When Larry David portrayed his divorce on Curb Your Enthusiasm, and Cheryl got all the friends, I was so relieved. You mean, that really happens? I'm not the only asshole who made each and every one of my friends choose a side?
During my divorce, almost four years ago, I was so angry and scared and entirely off-kilter that the idea of anyone I trusted, or cared about, talking to my ex, much less socializing with him or caring about him in any way, made me hyperventilate with feelings of betrayal and abandonment. I literally said to friends, "you're very welcome to remain friends with Michael, but if you make that choice I will never see or talk to you again."
One woman, a neighbor in the country who was barely more than an acquaintance, called to invite me and my new boyfriend to dinner one weekend. I had just heard, through my children, that she'd had my ex and his new girlfriend to dinner the previous week. In response to her invitation, I said, "Honestly Amanda, I have plenty of friends; why don't you just stick with Michael and let's call it a day?" I look back on that phone call with a modicum of shame -- the poor woman was trying to do the right thing I suppose -- but frankly, I think she was also trying to get a front row seat to my train wreck, and I wasn't having any of that. My life was messy enough.
Just as in Curb Your Enthusiasm, most of the friends chose me, the wife. Not because I was the better person, clearly, but in large part because I had always been the social one in the partnership, the one who made plans and kept up relationships, the one who organized things around the kids. So from that perspective, things followed a natural course and I kept the friends. The one or two who chose him I let go of without looking back.
No one would ever call my ex-husband particularly gregarious, and like most men he didn't have a wide social net anyway, but he definitely felt the loss. He made a few comments, and the kids certainly noticed the teaming up, but in my defense he also didn't chase anyone down. He let the chips fall where they did; I cocooned myself in the illusion of social protection, and he, true to his nature in many ways anyway, wandered off in isolation.

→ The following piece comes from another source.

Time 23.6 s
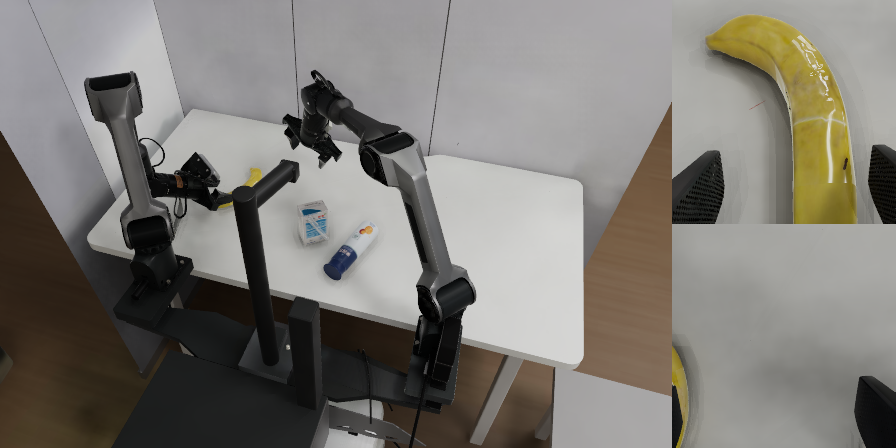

Now, four years later, we're all pretty happy. Michael and I talk almost daily, and the kids are settled in an easy back and forth routine; the trauma is over. And I care about him and want him to be happy and to have a good life full of love and support. But we have still have separate friends, and I think it's better this way. I like that he and I have found an easy peace between us, but I don't want other people in the mix. Divorce is private that way. So although I hate that I handled it like a childish bully, and wish I could have been a bigger, better person, as I'm sure some divorcing people are, this is something for which I've forgiven myself.